A principios de marzo, el crédito se perfilaba como el gran salvador de la patria. Los bancos y sus créditos nos ayudarían a todos y nos darían un parche de alivio inmediato llamado liquidez. Cada institución financiera se apresuró a producir sus propias campañas comerciales en las que prevalecieron mensajes como el “estamos contigo” y “de ésta salimos juntos”.

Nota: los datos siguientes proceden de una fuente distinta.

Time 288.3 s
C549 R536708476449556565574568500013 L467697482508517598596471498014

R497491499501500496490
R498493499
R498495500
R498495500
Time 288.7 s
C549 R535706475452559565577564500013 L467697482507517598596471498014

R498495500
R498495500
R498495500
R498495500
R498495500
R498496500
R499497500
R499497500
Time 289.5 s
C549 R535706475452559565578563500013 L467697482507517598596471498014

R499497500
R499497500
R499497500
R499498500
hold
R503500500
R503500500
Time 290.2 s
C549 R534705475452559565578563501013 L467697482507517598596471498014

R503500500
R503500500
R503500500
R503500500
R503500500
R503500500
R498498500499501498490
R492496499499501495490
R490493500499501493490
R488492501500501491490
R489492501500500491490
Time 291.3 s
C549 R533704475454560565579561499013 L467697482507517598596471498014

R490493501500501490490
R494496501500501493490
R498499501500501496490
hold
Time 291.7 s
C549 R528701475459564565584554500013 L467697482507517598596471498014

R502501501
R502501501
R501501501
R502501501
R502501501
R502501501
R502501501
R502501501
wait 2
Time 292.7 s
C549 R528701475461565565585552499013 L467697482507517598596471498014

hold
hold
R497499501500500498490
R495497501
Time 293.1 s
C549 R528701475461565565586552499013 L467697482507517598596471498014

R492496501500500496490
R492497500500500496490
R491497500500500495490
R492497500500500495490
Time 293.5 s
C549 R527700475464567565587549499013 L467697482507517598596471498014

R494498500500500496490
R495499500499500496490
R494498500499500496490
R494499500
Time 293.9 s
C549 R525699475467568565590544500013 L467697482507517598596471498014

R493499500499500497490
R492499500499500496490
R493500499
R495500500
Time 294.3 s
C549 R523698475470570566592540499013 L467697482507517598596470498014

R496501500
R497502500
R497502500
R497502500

Los que se apresuraron a pedir prestado con sus recibos de nómina intactos o medio intactos, y con sus reportes de ganancias de la antigua normalidad, vieron sus préstamos aprobados y se aseguraron de suplir sus necesidades y alimentar a sus vacas flacas. Hoy la historia es otra: aquellos bancos que antes habrían puesto las manos en el fuego por ti te han hecho “ghosting” y ya ni te contestan el teléfono. Otros bancos te prestan mucho menos, aunque tus recibos de nómina demuestren el mismo ingreso.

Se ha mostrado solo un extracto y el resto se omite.